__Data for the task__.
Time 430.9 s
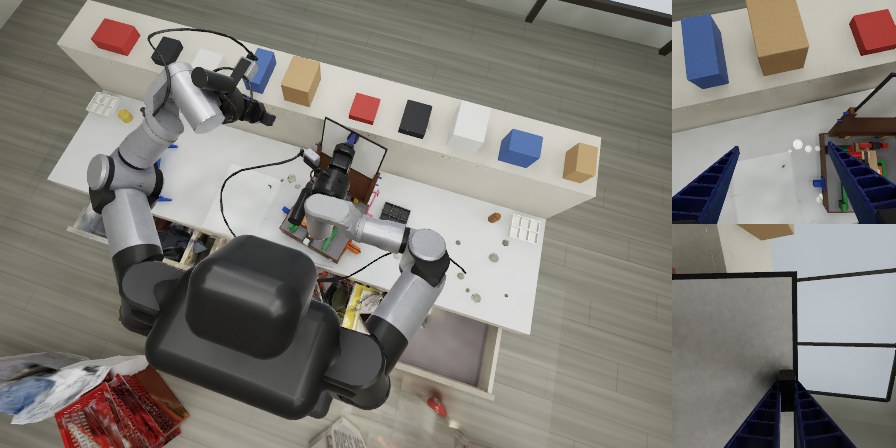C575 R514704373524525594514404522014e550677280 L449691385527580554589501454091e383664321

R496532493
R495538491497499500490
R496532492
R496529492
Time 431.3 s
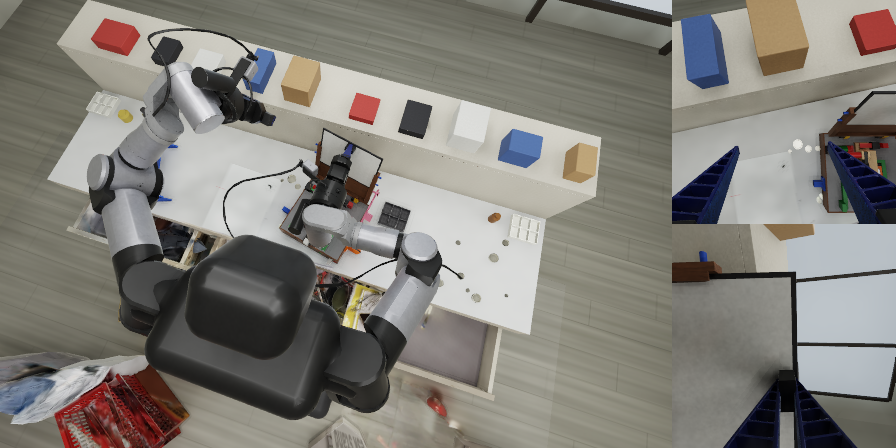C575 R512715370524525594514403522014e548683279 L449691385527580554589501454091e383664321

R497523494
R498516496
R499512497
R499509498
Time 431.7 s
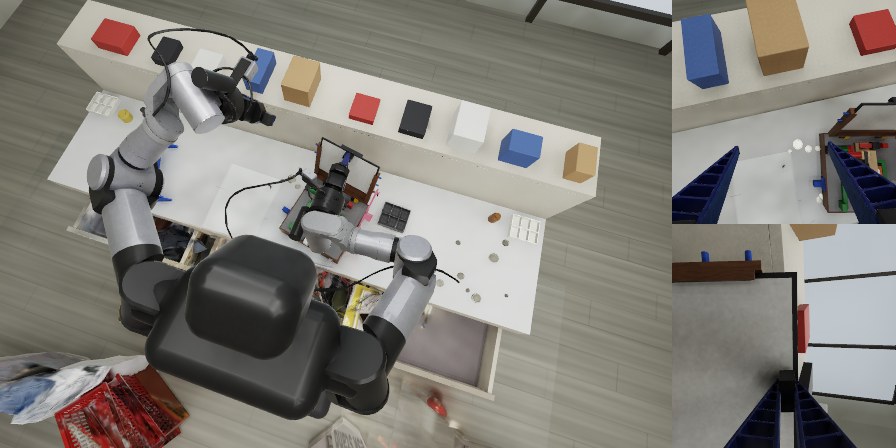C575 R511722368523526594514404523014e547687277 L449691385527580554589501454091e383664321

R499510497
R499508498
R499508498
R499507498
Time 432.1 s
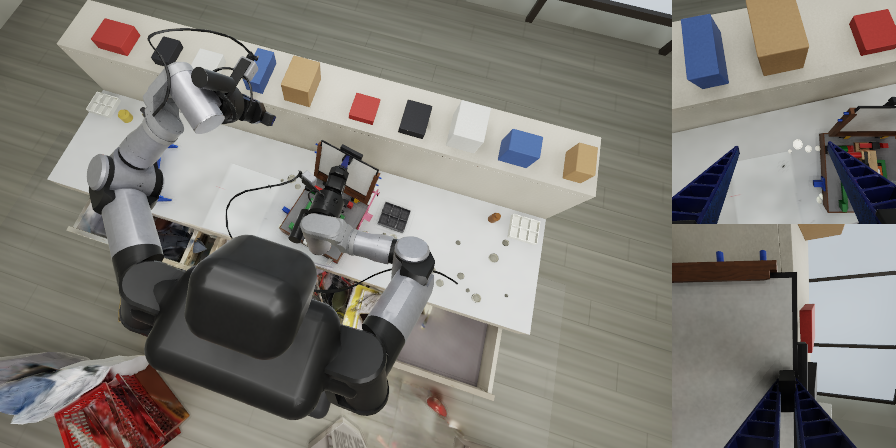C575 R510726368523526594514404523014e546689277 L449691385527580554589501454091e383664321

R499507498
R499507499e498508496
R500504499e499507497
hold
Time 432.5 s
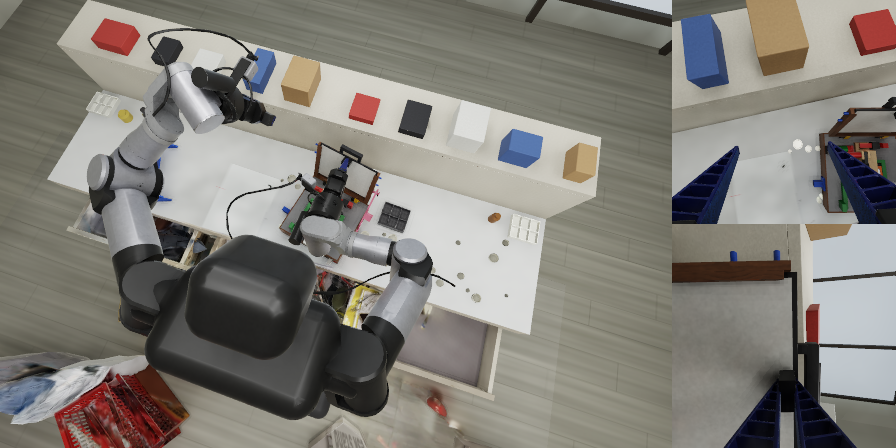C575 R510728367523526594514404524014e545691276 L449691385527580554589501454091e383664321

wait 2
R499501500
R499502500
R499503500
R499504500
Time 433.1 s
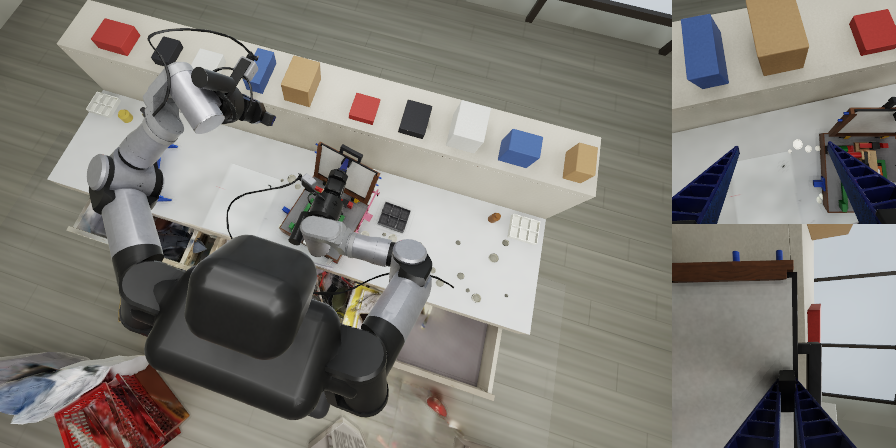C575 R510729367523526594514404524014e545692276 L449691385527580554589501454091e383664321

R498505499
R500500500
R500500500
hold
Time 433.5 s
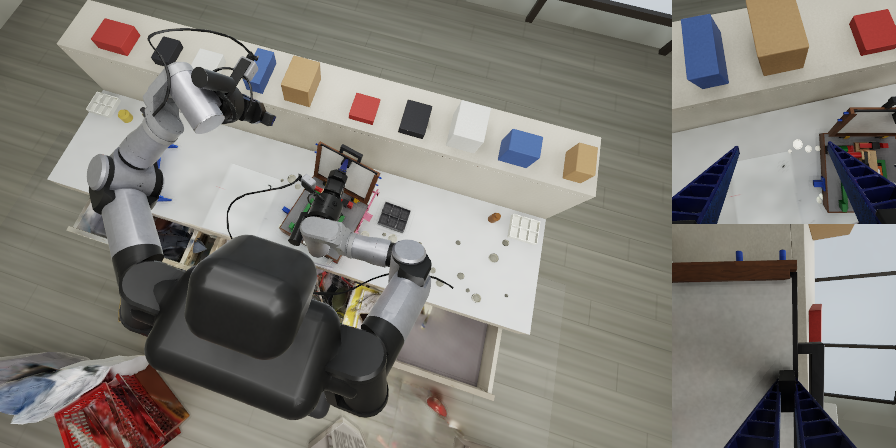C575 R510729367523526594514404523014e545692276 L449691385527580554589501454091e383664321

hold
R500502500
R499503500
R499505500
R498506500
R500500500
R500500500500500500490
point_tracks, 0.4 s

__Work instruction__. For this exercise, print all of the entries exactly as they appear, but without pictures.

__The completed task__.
Time 430.9 s
C575 R514704373524525594514404522014e550677280 L449691385527580554589501454091e383664321

R496532493
R495538491497499500490
R496532492
R496529492
Time 431.3 s
C575 R512715370524525594514403522014e548683279 L449691385527580554589501454091e383664321

R497523494
R498516496
R499512497
R499509498
Time 431.7 s
C575 R511722368523526594514404523014e547687277 L449691385527580554589501454091e383664321

R499510497
R499508498
R499508498
R499507498
Time 432.1 s
C575 R510726368523526594514404523014e546689277 L449691385527580554589501454091e383664321

R499507498
R499507499e498508496
R500504499e499507497
hold
Time 432.5 s
C575 R510728367523526594514404524014e545691276 L449691385527580554589501454091e383664321

wait 2
R499501500
R499502500
R499503500
R499504500
Time 433.1 s
C575 R510729367523526594514404524014e545692276 L449691385527580554589501454091e383664321

R498505499
R500500500
R500500500
hold
Time 433.5 s
C575 R510729367523526594514404523014e545692276 L449691385527580554589501454091e383664321

hold
R500502500
R499503500
R499505500
R498506500
R500500500
R500500500500500500490
point_tracks, 0.4 s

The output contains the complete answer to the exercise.